The Morgan Stanley Global Energy and Utilities team recently released a paper titled “ Clean Power: Deflation Path Supercharges Adoption”. The report contains a detailed analysis of the clean energy market and proposes a bullish view, forecasting an acceleration in the adoption of green energy. It's worth digging a bit into the paper and extracting some useful stats, especially regarding batteries.
Market overview: The report states that clean power will reshape the electricity landscape, overtaking fossil-based generation by 2030, with over US$500bn of direct subsidies for low-carbon equipment manufacturing announced globally.
Key drivers of adoption:
According to Morgan Stanley, the key drivers of adoption will be:
• Price. The global renewable cost curve will decline as new technologies achieve scale and diffuse faster, amid substantial oversupply and supply chain relocation.

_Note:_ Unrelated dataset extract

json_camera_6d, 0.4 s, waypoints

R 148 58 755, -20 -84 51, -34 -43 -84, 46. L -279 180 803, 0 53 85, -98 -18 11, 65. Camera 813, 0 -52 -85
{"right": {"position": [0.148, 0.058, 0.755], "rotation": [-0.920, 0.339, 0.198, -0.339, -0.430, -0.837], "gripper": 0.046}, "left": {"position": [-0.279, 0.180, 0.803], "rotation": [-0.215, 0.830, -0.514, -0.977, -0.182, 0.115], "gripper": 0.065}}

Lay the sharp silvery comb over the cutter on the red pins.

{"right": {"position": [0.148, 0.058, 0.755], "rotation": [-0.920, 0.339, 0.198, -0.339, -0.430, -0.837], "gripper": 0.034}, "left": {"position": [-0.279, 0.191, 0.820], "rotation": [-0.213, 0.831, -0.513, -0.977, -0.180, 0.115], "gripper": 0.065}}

• Continued innovation will improve performance and reduce the per-unit cost of renewable energy, with the fall in storage costs serving as an added driver of growth given the supporting role that storage plays in renewable adoption.

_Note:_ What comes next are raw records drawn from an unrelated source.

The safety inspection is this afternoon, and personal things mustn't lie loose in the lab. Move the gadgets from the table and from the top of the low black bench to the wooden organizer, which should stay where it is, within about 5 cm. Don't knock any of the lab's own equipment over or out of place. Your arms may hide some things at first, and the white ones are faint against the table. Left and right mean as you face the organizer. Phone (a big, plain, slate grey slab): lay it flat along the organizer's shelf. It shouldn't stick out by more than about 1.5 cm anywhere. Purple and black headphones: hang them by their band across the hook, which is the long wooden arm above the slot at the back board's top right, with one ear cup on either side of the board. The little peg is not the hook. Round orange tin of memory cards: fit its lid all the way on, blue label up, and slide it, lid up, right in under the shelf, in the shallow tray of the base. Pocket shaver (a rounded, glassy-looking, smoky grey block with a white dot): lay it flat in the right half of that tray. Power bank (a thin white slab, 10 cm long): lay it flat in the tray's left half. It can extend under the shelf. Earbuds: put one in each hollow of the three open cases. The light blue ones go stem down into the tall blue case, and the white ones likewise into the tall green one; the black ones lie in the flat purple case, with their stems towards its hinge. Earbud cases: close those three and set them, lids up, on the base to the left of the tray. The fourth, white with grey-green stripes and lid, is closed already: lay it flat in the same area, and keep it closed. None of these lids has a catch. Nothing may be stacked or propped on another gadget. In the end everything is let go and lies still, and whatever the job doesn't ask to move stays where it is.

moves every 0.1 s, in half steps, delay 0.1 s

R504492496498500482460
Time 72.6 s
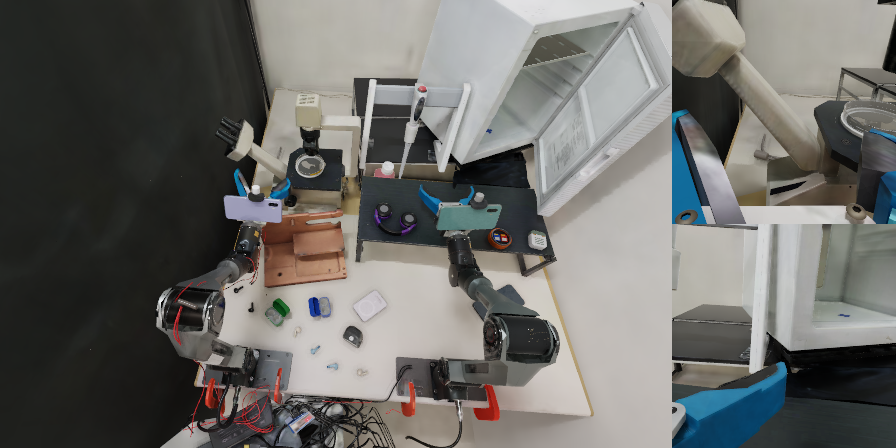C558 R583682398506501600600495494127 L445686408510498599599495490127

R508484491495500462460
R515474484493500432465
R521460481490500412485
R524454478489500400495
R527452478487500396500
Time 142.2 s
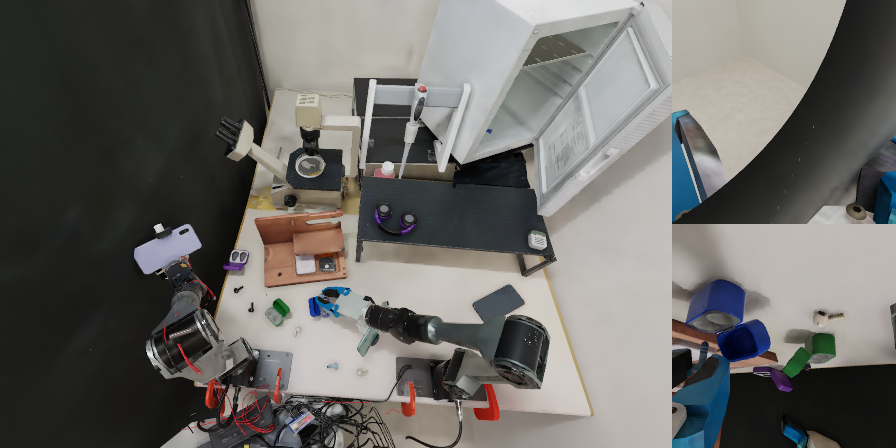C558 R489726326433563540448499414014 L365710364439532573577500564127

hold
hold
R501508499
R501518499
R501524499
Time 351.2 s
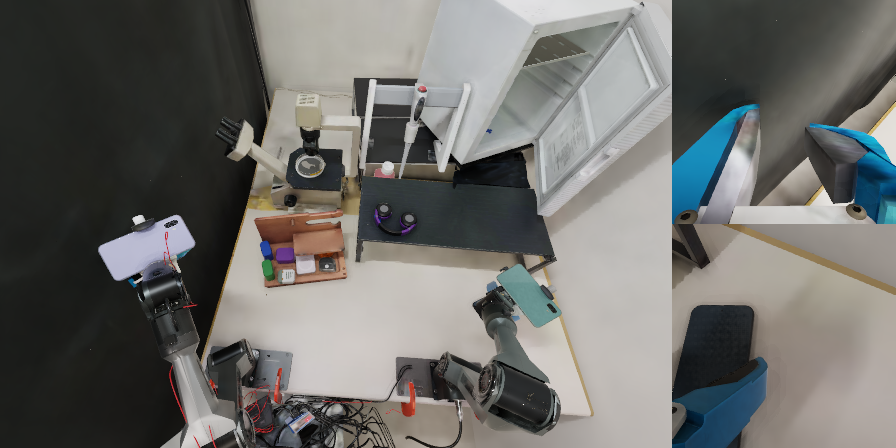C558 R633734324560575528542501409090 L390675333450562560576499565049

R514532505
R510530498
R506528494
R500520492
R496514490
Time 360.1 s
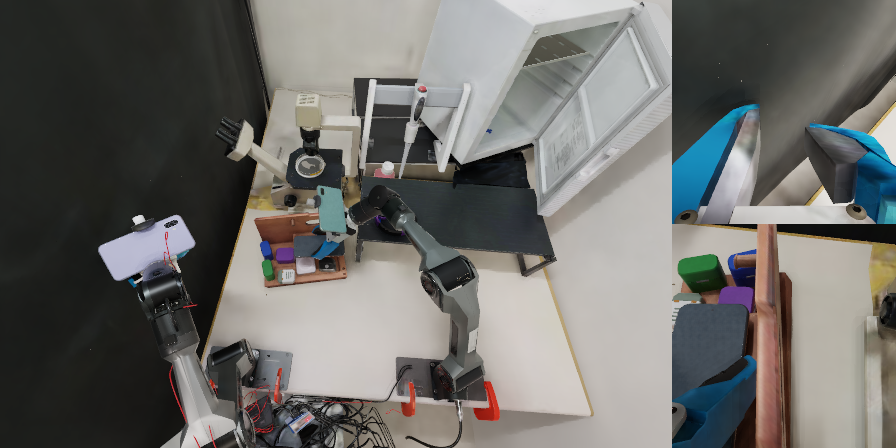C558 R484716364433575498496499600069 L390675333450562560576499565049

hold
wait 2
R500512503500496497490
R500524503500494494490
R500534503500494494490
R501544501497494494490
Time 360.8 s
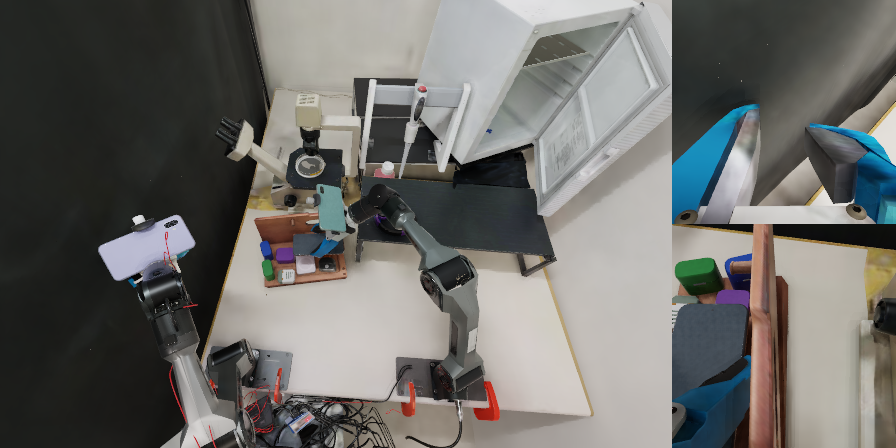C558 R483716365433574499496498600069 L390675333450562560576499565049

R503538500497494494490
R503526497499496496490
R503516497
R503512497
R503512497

• Major policy support in many nations, including the US, EU and China.
• A substantial increase in renewables, clean hydrogen and energy storage manufacturing capacity driving per-unit costs lower and leading to oversupply.
• While the conventional view is that the localisation of supply chains for energy security will be inflationary, Morgan Stanley's work suggests that most countries will be competitive if government incentives are considered across most infrastructure production costs, enabling developers to secure core technology near the point of demand, reducing geopolitical risks and supporting more aggressive growth targets.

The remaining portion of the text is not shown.